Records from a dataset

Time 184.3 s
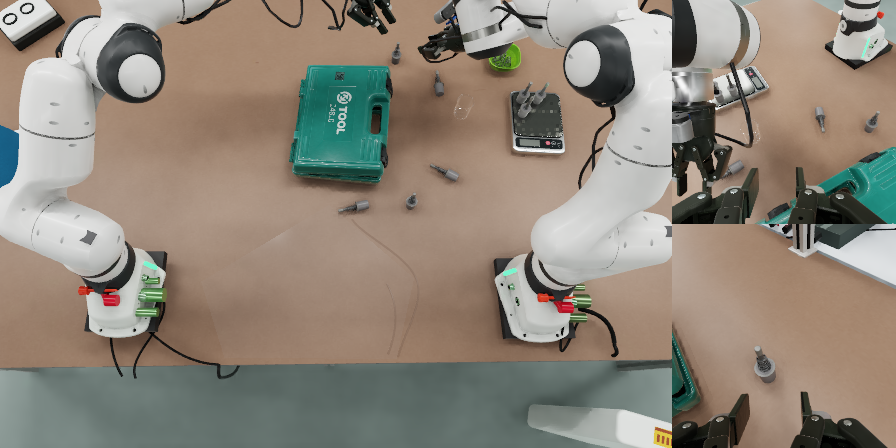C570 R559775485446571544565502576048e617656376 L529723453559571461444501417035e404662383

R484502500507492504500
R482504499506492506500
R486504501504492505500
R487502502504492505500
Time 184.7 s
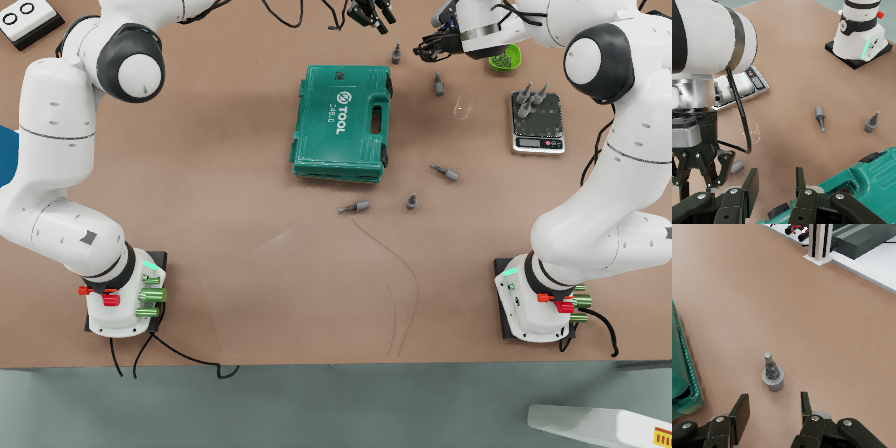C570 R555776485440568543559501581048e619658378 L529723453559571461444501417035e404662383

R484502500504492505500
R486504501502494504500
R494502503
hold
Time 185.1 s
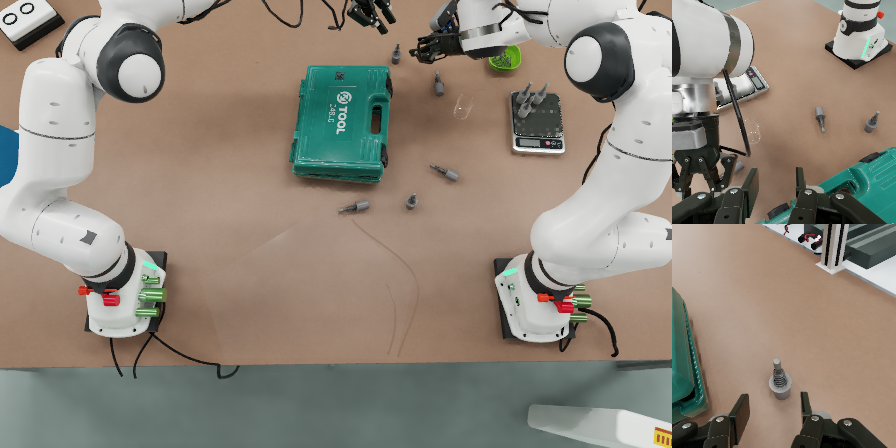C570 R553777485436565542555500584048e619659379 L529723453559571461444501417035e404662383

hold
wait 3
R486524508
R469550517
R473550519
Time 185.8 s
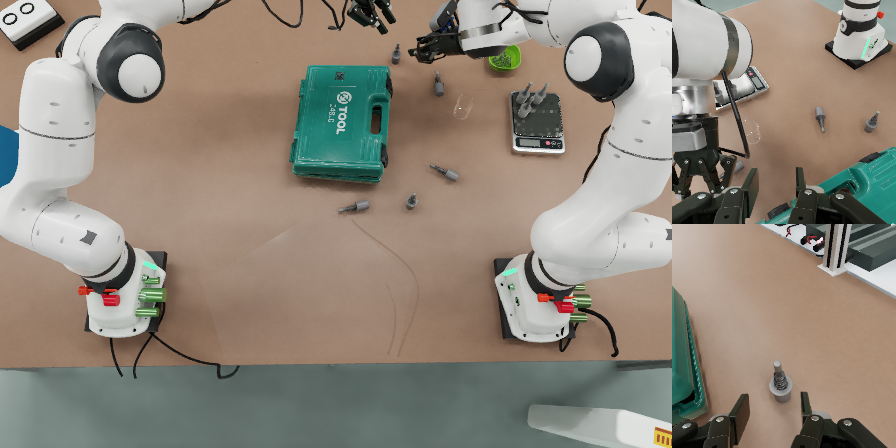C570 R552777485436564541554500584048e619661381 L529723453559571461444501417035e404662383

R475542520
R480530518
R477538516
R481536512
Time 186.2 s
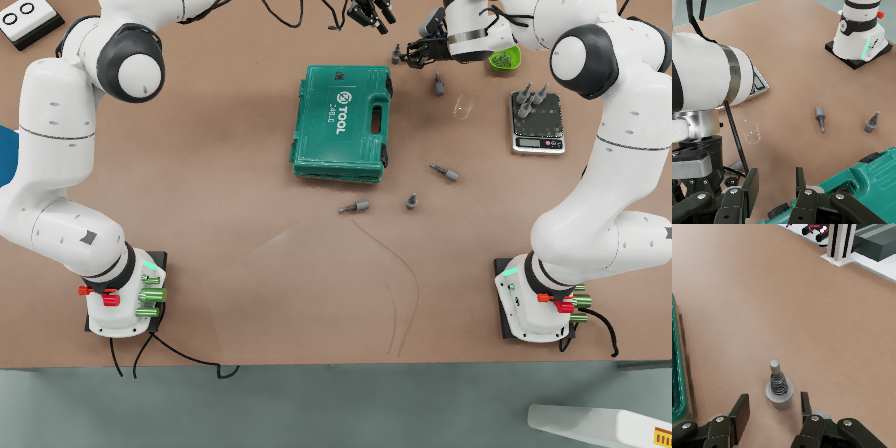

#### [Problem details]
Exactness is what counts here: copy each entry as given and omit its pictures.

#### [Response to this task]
Time 184.3 s
C570 R559775485446571544565502576048e617656376 L529723453559571461444501417035e404662383

R484502500507492504500
R482504499506492506500
R486504501504492505500
R487502502504492505500
Time 184.7 s
C570 R555776485440568543559501581048e619658378 L529723453559571461444501417035e404662383

R484502500504492505500
R486504501502494504500
R494502503
hold
Time 185.1 s
C570 R553777485436565542555500584048e619659379 L529723453559571461444501417035e404662383

hold
wait 3
R486524508
R469550517
R473550519
Time 185.8 s
C570 R552777485436564541554500584048e619661381 L529723453559571461444501417035e404662383

R475542520
R480530518
R477538516
R481536512
Time 186.2 s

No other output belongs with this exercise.